I’m reading Dan Brown’s new book The Secret Of Secrets at present. It’s a good yarn, very much a definitional page turner, though it gets a little lost in itself. At nearly 700 pages, Brown could have used an editor. But then, I suppose, if you’ve sold more than 200 million copies of your books you’re afforded a little latitude in what makes it to print. 

Romping around Prague, the novel deals with the study of consciousness, and asks some big questions about the big questions. As I’m reading about a converted lab in a former Soviet bunker under Prague, full of machines that take people close to death so their consciousness escapes and can be used for nefarious spying operations, all while a contemporary golem is haunting the place and getting ready to do in some baddies, I’m thinking – this is ludicrous, total bunkum. But completely compelling, and not something that AI could create. AI could get close, but not all the way there.
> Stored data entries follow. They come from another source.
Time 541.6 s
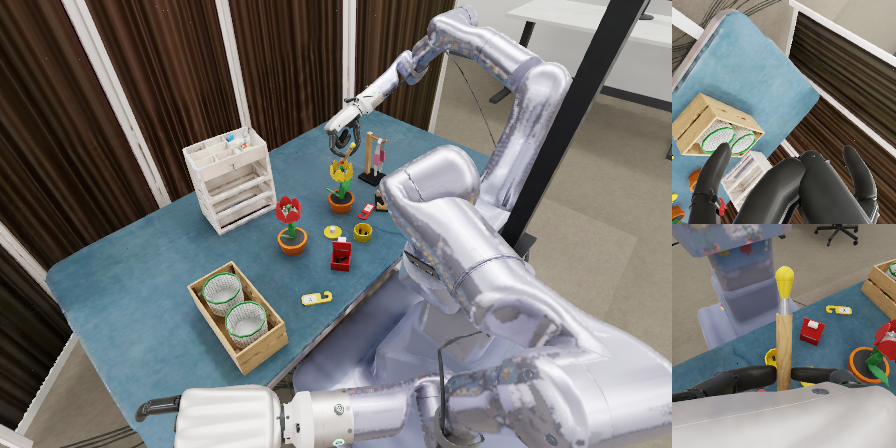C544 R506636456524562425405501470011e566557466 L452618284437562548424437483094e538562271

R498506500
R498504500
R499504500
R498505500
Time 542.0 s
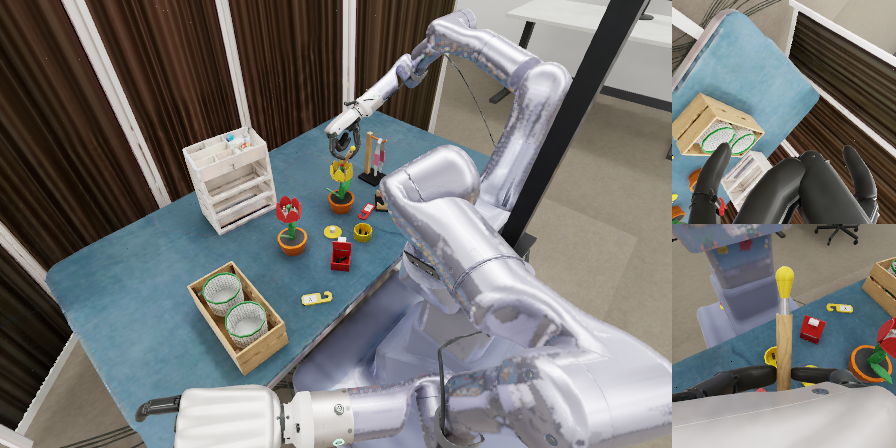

It is very much both about human consciousness and only possible because of human consciousness. You could feed elements of the story into a machine, but it wouldn’t have an intrinsic human heft to it. Or the element of chance that an author will allow for a weird change of gears or plot. My thesis is not simply AI couldn’t create a Dan Brown novel. It could give it a go. But, as Dan is nudging towards, where is the soul of it?

We’re told that AI will make lives better and easier. But often it feels that AI is a means for the wealthy to do more with fewer people to increase their wealth. To what end? So they can be very rich preppers and live in underground bunkers come the apocalypse? Hold on – there is a plot for a ripping piece of pulp fiction here. I’m off to feed these elements into an AI generator.